Nothing can exhibit in a more striking point of view, the almost despotic power of fashion and authority over the minds even of men of science, and the small number of them that venture to think for themselves, than the fact, that this most important and luminous explanation of Wenzel, confirmed by much more accurate experiments than any which chemistry had yet seen, is scarcely noticed by any of his contemporaries, and seems not to have attracted the smallest attention. In science, it is as unfortunate for a man to get before the age in which he lives, as to continue behind it. The admirable explanation of combustion by Hooke, and the important experiments on combustion and respiration by Mayow, were lost upon their contemporaries, and procured them little or no reputation whatever; while the same theory, and the same experiments, advanced by Lavoisier and Priestley, a century later, when the minds of men of science were prepared to receive them, raised them to the very first rank among philosophers, and produced a revolution in chemistry. So much concern has fortune, not merely in the success of kings and conquerors, but in the reputation acquired by men of science.

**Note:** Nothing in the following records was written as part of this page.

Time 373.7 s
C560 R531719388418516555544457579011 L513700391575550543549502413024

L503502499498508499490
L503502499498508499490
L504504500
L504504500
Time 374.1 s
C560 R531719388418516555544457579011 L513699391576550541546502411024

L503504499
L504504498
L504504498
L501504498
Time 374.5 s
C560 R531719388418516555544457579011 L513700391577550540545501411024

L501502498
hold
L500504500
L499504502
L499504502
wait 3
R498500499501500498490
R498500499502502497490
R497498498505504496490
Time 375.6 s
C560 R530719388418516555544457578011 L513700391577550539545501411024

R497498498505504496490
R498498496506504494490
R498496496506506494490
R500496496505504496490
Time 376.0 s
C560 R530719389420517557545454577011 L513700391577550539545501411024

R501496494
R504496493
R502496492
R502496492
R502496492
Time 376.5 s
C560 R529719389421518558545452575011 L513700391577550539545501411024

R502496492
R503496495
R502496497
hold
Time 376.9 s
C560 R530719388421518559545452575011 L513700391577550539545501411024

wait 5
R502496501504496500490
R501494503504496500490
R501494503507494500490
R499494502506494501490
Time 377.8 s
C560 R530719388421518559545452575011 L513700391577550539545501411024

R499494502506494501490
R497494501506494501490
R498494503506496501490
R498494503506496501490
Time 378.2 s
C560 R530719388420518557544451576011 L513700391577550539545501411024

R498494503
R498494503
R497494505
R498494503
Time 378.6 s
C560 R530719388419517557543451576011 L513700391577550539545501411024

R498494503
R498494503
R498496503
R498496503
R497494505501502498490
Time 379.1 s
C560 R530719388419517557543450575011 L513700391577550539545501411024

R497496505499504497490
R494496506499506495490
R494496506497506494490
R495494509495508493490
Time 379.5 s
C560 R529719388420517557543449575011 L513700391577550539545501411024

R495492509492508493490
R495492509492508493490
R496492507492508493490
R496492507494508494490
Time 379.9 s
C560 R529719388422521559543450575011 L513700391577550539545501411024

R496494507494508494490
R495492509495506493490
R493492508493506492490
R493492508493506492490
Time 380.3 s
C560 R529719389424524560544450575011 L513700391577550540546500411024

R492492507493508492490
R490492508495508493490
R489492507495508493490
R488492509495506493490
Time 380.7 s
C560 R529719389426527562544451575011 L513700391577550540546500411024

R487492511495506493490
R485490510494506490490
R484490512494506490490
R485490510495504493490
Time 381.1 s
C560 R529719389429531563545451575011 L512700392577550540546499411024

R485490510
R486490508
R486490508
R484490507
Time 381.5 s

In the year 1792 another labourer, in the same department of chemistry, appeared: this was Jeremiah Benjamin Richter, a Prussian chemist, of whose history I know nothing more than that his publications were printed and published in Breslau, from which I infer that he was a native of, or at least resided in, Silesia. He calls himself Assessor of the Royal Prussian Mines and Smeltinghouses, and Arcanist of the Commission of Berlin Porcelain Manufacture. He died in the prime of life, on the 4th of May, 1807. In the year 1792 he published a work entitled "Anfansgründe der Stochyometrie; oder, Messkunst Chymischer Elemente" (Elements of Stochiometry; or, the Mathematics of the Chemical Elements). A second and third volume of this work appeared in 1793, and a fourth volume in 1794. The object of this book was a rigid analysis of the different salts, founded on the fact just mentioned, that when two salts decompose each other, the salts newly formed are neutral as well as those which have been decomposed. He took up the subject nearly in the same way as Wenzel had done, but carried the subject much further; and endeavoured to determine the capacity of saturation of each acid and base, and to attach numbers to each, indicating the weights which mutually saturate each other. He gave the whole subject a mathematical dress, and endeavoured to show that the same relation existed, between the numbers representing the capacity of saturation of these bodies, as does between certain classes of figurate numbers. When we strip the subject of the mystical form under which he presented it, the labours of Richter may be exhibited under the two following tables, which represent the capacity of saturation of the acids and bases, according to his experiments.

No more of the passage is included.